Don't give an agent full access. Use scoped API keys:

| Agent role | Scopes | What it can do | |---|---|---| | Read-only monitor | payroll:read, treasury:read | View runs, check balances, generate reports | | Payroll preparer | payroll:read, payroll:write | Create and prepare runs, but NOT execute | | Full operator | payroll:*, employees:read, treasury:read | Full payroll lifecycle including execution |

The "preparer" scope is useful for human-in-the-loop workflows: the agent creates and reviews the run, but a human confirms and executes.

Webhooks for Async Agents

Instead of polling, register a webhook to get push notifications:

mp webhooks create \
  --url https://your-agent.example.com/webhook \
  --events run.completed,payout.failed

The agent's webhook handler receives structured JSON and can react immediately — retrying failures, sending Slack notifications, or updating an internal ledger.

Safety Patterns

  • Start with a test run.

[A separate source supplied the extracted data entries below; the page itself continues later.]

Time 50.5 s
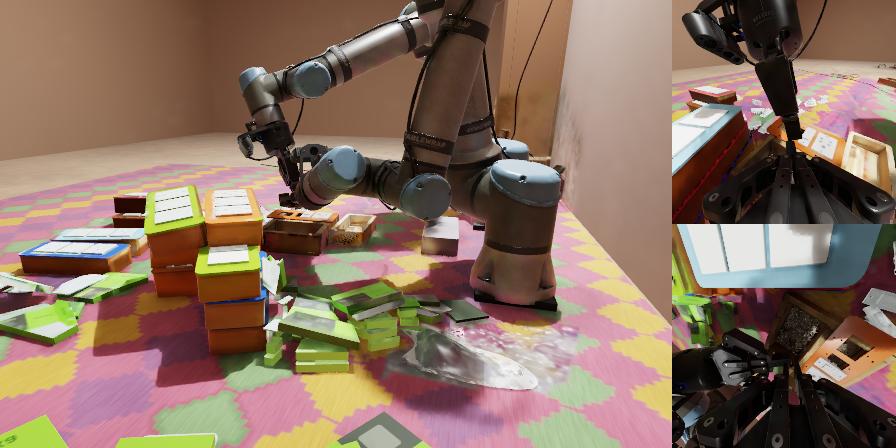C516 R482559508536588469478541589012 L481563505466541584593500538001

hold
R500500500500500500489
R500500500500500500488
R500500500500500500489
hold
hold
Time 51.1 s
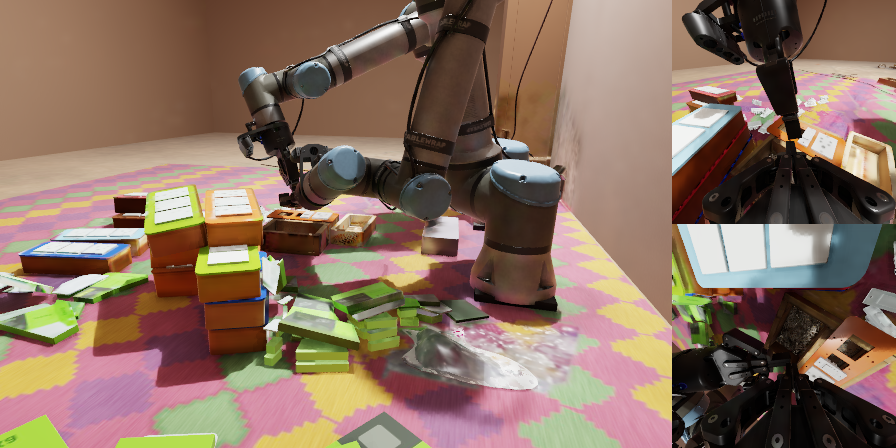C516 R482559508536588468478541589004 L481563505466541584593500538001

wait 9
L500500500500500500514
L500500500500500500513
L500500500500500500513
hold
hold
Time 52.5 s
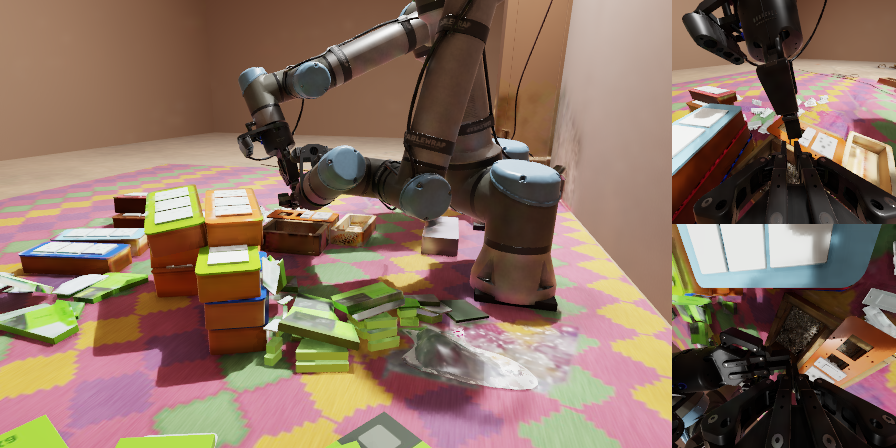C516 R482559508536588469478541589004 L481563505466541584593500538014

Use the test run feature to verify the agent's workflow with small amounts ($5–$10) before going live.
  • Use short-lived API keys. Set expiration on agent keys and rotate regularly.
  • Monitor the audit log. Every API action is logged with the API key ID. Run mp audit list --action run_executed to review agent activity.
  • Separate create and execute. Give the agent payroll:write but not payroll:execute. A human confirms and executes. This keeps a human in the loop for fund movement.

Getting Started

  1. Create an API key at Settings > API Keys in the Motivation Money dashboard.
  2. Install the CLI: npm install -g @motivation-money/cli
  3. Authenticate: mp auth login --key mpk_live_...
  4. Run your first command: mp runs list

The full API reference and CLI reference cover every endpoint and command.